Fato importante é que graças a ideia isolacionista japonesa as artes marciais eram proibidas de serem ensinadas a estrangeiros ou mesmo a civis. O ensino era repassado no formato de Menkyo, ou seja, uma licença concedida pelo Dojo ao aluno experiente para ensinar outros. E Menkyo Kaiden representava a licença para repassar o conhecimento completo da arte. Porém tal licença era bem rara.
Jigoro Kano começou a ensinar civis, estrangeiros e qualquer pessoa que tivesse interesse em aprender. Esse foi o primeiro passo para a quebra do paradigma do ensino da Arte Marcial se tornar acessível. Não foi um processo simples, mas deu certo.

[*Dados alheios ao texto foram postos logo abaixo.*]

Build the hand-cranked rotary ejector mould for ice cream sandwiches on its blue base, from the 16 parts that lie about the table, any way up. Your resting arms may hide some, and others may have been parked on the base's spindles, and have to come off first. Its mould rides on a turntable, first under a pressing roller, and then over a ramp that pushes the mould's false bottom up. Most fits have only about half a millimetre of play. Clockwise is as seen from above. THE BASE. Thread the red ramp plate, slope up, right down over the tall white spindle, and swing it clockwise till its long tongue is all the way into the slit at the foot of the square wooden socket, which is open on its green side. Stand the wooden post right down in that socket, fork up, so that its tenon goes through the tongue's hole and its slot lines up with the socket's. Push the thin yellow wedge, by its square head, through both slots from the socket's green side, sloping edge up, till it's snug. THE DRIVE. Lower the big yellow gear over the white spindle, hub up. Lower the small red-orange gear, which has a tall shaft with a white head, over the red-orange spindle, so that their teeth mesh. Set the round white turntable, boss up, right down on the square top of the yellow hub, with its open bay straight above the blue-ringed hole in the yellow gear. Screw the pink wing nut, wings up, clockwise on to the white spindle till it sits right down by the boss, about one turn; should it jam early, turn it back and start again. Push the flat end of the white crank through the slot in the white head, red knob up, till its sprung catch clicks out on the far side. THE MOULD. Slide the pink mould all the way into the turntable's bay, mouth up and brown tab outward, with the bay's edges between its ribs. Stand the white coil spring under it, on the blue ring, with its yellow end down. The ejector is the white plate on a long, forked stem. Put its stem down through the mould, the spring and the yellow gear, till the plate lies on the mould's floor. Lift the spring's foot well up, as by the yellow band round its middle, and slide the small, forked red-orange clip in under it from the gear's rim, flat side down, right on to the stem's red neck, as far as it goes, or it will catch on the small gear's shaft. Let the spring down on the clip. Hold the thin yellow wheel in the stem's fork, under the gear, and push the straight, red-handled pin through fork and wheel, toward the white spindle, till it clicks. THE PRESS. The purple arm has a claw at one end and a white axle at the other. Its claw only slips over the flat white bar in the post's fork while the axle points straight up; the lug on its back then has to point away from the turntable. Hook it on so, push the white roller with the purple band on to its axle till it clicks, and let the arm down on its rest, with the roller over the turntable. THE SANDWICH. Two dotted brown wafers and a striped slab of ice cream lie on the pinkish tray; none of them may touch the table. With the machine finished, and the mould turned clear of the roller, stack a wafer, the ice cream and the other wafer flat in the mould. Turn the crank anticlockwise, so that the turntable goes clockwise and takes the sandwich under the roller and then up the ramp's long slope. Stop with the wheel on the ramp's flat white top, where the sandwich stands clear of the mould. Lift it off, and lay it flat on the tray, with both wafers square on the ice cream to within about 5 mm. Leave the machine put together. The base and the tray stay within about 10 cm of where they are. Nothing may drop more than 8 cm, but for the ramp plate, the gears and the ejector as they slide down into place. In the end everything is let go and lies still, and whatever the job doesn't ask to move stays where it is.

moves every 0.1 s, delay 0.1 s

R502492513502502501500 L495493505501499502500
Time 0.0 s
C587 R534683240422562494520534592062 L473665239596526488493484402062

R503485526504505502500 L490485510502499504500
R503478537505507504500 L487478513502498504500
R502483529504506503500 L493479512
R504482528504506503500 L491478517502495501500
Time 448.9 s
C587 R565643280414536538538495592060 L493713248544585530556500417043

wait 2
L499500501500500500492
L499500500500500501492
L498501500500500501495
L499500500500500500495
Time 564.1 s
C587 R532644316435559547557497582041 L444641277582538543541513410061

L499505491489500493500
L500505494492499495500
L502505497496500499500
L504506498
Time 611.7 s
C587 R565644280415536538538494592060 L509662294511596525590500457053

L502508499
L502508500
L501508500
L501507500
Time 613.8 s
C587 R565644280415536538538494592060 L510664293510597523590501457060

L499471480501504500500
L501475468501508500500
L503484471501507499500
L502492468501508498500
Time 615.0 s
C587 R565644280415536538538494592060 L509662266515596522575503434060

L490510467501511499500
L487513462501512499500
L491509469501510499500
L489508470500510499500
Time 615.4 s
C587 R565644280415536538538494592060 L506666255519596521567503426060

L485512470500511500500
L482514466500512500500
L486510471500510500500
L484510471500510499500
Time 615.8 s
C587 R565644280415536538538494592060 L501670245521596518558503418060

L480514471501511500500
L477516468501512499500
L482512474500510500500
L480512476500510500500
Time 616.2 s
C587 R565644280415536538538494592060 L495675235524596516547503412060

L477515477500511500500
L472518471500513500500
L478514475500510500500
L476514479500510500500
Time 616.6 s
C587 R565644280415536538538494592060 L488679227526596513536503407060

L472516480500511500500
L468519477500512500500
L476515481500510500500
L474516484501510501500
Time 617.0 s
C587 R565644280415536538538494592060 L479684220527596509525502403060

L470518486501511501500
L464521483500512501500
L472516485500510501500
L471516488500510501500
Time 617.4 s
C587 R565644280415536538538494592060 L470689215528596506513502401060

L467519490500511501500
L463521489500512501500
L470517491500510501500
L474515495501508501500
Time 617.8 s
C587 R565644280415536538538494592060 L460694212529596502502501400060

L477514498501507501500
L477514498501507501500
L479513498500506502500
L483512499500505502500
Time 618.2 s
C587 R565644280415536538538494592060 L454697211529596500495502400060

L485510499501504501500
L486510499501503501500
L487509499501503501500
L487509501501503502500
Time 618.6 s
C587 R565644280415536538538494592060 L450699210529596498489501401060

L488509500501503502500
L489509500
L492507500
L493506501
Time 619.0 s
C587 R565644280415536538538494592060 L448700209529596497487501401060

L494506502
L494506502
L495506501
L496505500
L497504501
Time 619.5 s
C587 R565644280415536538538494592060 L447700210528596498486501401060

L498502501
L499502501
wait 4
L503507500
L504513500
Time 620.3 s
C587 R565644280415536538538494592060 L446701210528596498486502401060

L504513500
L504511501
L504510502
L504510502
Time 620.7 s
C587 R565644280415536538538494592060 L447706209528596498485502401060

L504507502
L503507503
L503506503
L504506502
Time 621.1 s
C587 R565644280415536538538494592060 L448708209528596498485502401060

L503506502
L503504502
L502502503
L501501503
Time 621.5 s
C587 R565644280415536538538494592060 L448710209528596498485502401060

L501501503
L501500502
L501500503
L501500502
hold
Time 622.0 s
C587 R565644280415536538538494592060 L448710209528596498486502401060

Já em 1907 Jigoro Kano introduziu o uso do Judogi (kimono) e já utilizava duas faixas. Azul Claro (alunos) e Preta (instrutores). Os dois primeiros alunos a conquistarem a “faixa preta” foram Shiro Saigo e Tomita Tsunejiro.
Já na década de 1930 outras cores foram acrescentadas ao sistema de ensino já que o esporte tinha se tornado bastante popular mas o nível de aprendizagem variava muito. Portanto a intenção da graduação foi apenas separar de forma mais clara os alunos mais dedicados e instruídos.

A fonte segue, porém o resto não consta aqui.